David Berridge

Question Time

A project by David Berridge, Rachel Lois Clapham, Alex Eisenberg and Mary Paterson as Open Dialogues.

www.questiontime.me

Published in the Winter edition of the CSPA Quarterly, which was focused on the 2009 United Nations Conference of the Parties in Copenhagen.  To view or order back issues, visit http://magcloud.com/browse/Magazine/38626.  To subscribe to the CSPA QUARTERLY, join us! https://www.sustainablepractice.org/join-the-cspa/

 

A set of cards is laid out in front of you. A word is written on each card. You are asked to pick a card. You might pick ‘Home’, ‘Personal Knowledge’ or ‘Wild Card’. You are asked some questions. The interviews are recorded, they are 2-5 minutes long and later appear, as anonymous recordings, online. Go to the website and a random interview is played. Listen to two or more and it becomes a series of moments and voices, young and old, in different ways public and private, and all a snapshot of how people were thinking – or, at least, talking to four English strangers wielding cards and dictaphones – during the two weeks of the COP15 climate change negotiations in Copenhagen.

This was the premise of Question Time, a collaboration between four UK based artists which took place under the auspices of New Life Copenhagen, a social sculpture project that saw 3000 visitors to COP15 hosted by 3000 Copenhagen households, at a time when every hotel in the city was fully booked. Whilst Question Time didn’t choreograph social dynamics in such an explicit way we sought, through our series of questions, to mould an encounter that might reveal something about attitudes, beliefs, and opinions, over two weeks that – the advertising hoardings and inflatable globes all around the city told us – was “a last chance to save the world.”

Listen to all the Question Time interviews on the website archive and there are considerable differences of style and mood. This not only reflects the different places we went to find interviewees – from the alternative ‘Klimaforum: the people’s summit’, to the official UN negotiations at the Bella Centre, to NGO receptions, protest marches, the Christiana commune and various bars and cafes throughout Copenhagen – but also how our own questions changed. To start, we asked people’s views on climate change, on why they were in Copenhagen, on how they thought change might happen. But people’s responses to these questions were often well rehearsed, ready-made or of a rhetorical nature. This left us unsatisfied, and so at the Question Time daily summit meetings we re-wrote the questions. The sheer pervasiveness of the conference and climate related issues during COP15 meant an oblique approach to our subject might be profitable instead: How do you feel about the ground? How are you in the future? How do you think? 

Our role in Question Time was under the same scrutiny as our encounter with the people of Copenhagen and their  responses to our questions. As such we decided early on to not edit the resulting interviews or the website archive.
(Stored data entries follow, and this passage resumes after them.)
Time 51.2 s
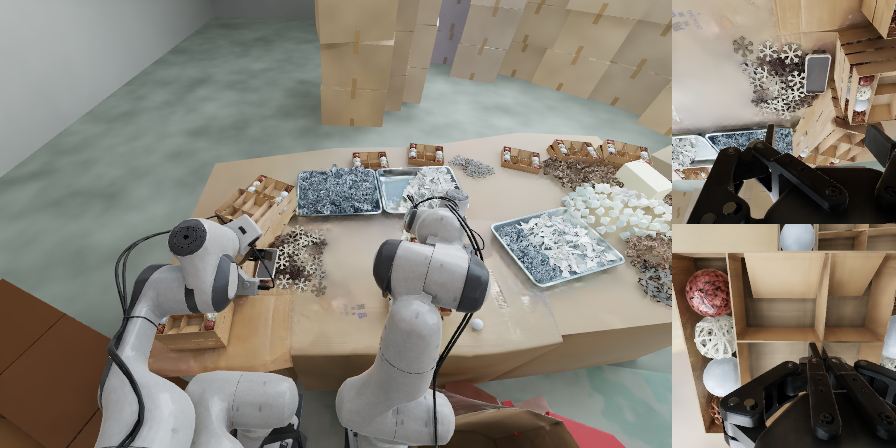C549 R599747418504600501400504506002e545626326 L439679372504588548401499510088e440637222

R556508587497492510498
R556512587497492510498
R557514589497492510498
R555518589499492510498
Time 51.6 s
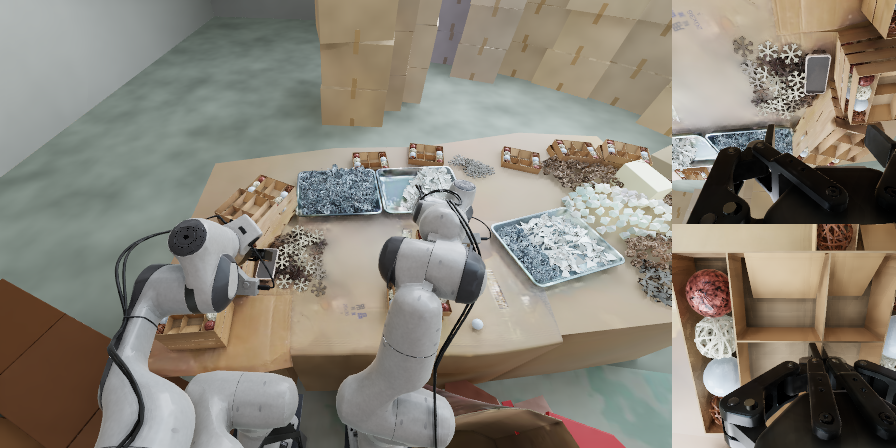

This is not to deny our position (as artists, activists, interviewers, climate documenters) within this deeply participatory artwork – simply that our agency was more located in the before; orchestrating the encounters, setting the questions, laying out the cards, pressing RECORD and asking, in our own particular ways: ‘Would you like to pick a card?’. The rest was left to the live.

Reading these excerpts on the page is very different to hearing the sound files, which differ again from the actual experience of each encounter. The interviews can be read as sources of ideas, opinions, activist tactics, anecdotes, obsessions and platitudes, by a range of world citizens, speaking variously as activists, delegates, shoppers, politicians, shamans, drinkers, and/or mothers. Or, ignore the content, and what emerges as important is the tone of a voice, rhythms of speech and breath, the hesitations and silences, the background muzak. 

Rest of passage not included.